- Born: September 4, 1958 (age 67) Çorum
- Allegiance: Turkish
- Branch: Gendarmerie General Command
- Service years: 1979-2010
- Rank: Colonel
- Awards: Turkish Armed Forces Medal of Distinguished Courage and Self-Sacrifice

= Cemal Temizöz =

Cemal Temizöz (born 4 September 1958) is a Turkish retired colonel. He was tried at the Şırnak death well trials and the Sledgehammer trials, which he received an amnesty for both.

==Life==
Temizöz graduated from the Turkish Military Academy in 1979. He served in Cizre between 1993-1995 and carried out successful operations on erasing PKK from Cizre. After his duty in Cizre, he commanded Aydın First Gendarmerie Education Battalion. Later, he rose to the rank of lieutenant colonel and commanded Tekirdağ Provincial Gendarmerie Command. After that, he rose to the rank of colonel and commanded Denizli Provincial Gendarmerie Command. In January 2006, he was assigned for the investigation to be held in Haydarpaşa GATA. During the investigation, he found out patient information of relatives of Land Forces Commander Yaşar Büyükanıt was revealed by a Gülen movement member. Later, he commanded Kayseri Provincial General Command. While in Kayseri, he detected 3 non-commissioned officers are working for the Gülen Movement. Their activities included giving out some documents to the movement and loading forged documents to the unit commander's computer. Temizöz retired in 2010.

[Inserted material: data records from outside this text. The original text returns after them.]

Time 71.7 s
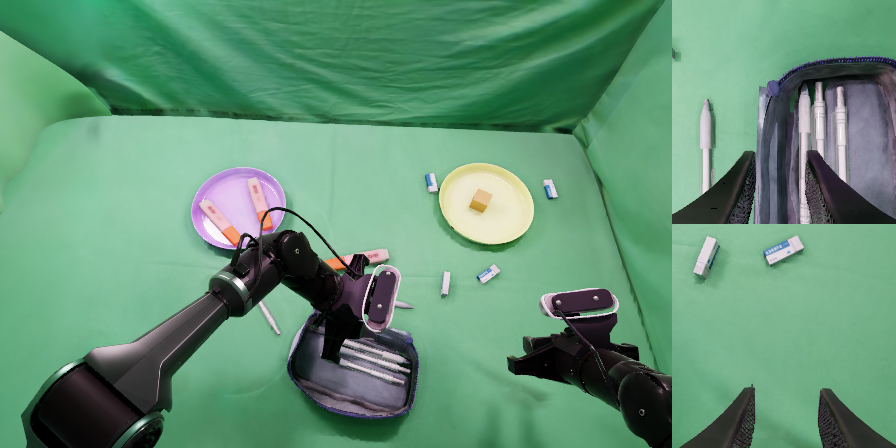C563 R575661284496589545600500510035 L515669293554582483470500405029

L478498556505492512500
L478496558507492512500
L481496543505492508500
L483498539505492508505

==Şırnak death well trials==
Temizöz was detained on 23 March 2009 for the "perpetrator unknown" murders after testimonies of two secret witnesses, "Tükenmez Kalem" (real name: Fırat Altın) and "Sokak Lambası" (real name: Hıdır Altuğ), and an open witness, Mehmet Nuri Binzet (who was 13 years old at the time of alleged murders). All three later withdrew their testimonies, with Binzet saying that he hated his family for making him a village guard and Colonel Cemal Temizöz for giving consent" and that he heard many incidents from different people and threw them on Kamil Atağ and his son as well as Cemal Temizöz.

After excavations in Cizre, 13 pieces of bones were found. After tests done in forensic medicine, it turned out that all these were animal bones.

Temizöz was released on 12 September 2014 and received an amnesty for the death well case on 5 November 2015.

==Sledgehammer trials==
Temizöz gave a testimony as a suspect of Sledgehammer trials on 7 June 2010. He was accused of the "CD number 10". He argued he was targeted by the Gülen movement and PKK for his past activities and that Gülen movement laid a plot against him. He also argued that the trial was meant for revenge and political reckoning. He was sentenced to 18 years in prison on 21 September 2012, but received an amnesty for the Sledgehammer case on 31 March 2015.